Bote-pote: curiosa iniciativa, curioso diseño

Entrar en un bar o taberna con tu koadrilla de amigos, conquistar la barra y el más vivaracho pregunta: "Qué, ¿hacemos bote?". Una de las bellas estampas del País Vasco, donde una de las costumbres ancestrales sigue vigente: comer en grupo y pagar a escote. Esta forma tan particular de consumo y alternancia no es indiferente a la hostelería del país, que concretamente en el caso vitoriano ha tomado una original forma de hacer caja: el bote-pote.

Nos ocuparemos del diseño publicitario de esta iniciativa, pero demos antes una pinceladas. El proyecto bote-pote consiste en hacerse con una tarjeta tipo "bonobús", que el usuario recarga con un saldo de múltiplos de 10. Funciona con tecnología NFC, de manera que cuando una de nuestra koadrillas aterriza en un bar adscrito a este programa, pagan lo que consumen poniendo en contacto sus tarjetas con móviles provistos de NFC. Por tanto, el grupo de amigos carga la tarjeta y la van gastando de bar en bar. Puede verse más información aquí.

Vayamos pues a lo que nos interesa. Todos los bares adscritos a la iniciativa publicitan el programa con trípticos, cartas y flyers en las barras de los bares. Todas ellas llevan un anagrama digno de comentar:


Para empezar, unas hondas al principio y final de las letras, ilustrando la señal de los móviles. La información nos lleva directamente a pensar que estamos ante un asunto que confiere la telefonía, o cualquier dispositivo que funciones por ondas electromagnéticas. Primera información correcta y clara: hablamos de la tecnología NFC.
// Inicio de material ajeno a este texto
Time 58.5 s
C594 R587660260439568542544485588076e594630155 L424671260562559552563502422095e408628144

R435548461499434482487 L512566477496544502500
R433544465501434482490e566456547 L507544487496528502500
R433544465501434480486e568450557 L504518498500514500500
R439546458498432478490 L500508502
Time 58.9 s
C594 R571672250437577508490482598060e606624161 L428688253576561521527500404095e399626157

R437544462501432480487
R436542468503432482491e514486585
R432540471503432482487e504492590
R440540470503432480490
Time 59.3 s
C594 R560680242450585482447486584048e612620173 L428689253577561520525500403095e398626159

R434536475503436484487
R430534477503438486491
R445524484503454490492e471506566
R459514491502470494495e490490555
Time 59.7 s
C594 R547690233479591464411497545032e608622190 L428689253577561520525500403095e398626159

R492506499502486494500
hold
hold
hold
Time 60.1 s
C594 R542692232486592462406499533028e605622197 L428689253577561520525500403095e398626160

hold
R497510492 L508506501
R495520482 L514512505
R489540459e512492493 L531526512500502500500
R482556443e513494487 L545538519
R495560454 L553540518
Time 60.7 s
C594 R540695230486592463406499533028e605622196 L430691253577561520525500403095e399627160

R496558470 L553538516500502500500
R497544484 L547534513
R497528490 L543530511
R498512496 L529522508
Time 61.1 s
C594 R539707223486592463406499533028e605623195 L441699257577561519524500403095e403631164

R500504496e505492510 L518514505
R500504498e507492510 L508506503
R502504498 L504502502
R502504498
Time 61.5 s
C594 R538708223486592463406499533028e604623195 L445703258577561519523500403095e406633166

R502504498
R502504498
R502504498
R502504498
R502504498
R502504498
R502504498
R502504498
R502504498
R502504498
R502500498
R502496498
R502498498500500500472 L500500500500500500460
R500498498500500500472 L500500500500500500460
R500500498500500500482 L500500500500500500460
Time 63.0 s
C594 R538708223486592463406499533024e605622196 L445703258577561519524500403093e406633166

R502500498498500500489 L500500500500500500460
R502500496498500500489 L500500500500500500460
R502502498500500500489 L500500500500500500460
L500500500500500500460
La palabra del interior combina magistralmente en dos idiomas la palabra "bote" en euskera y castellano (bote-pote). Tomando una tipografía de palo seco, la b y la p son iguales en forma, de modo que colocando la una bajo la otra se obtiene un efecto de reflejo. En tanto que en cualquiera de ambas lenguas la terminación "-ote" es la misma, el diseñador no ha hecho más que crear un eje horizontal que divide las letras en dos colores, negro para el castellano (bote) y naranja para el euskera (pote). No hace falta hablar del divertido y juvenil "rintintín" que produce el propio nombre de esta iniciativa hostelera si se juega con ambos idiomas.

Como observación, podría decir que con mantener las hondas próximas a la "e" ya quedaría la información dada, pudiendo ser las anteriores ciertamente redundantes. Sin embargo, no deja de ser una de esas joyas de logotipos que no se encuentran todos los días. A mí me encanta.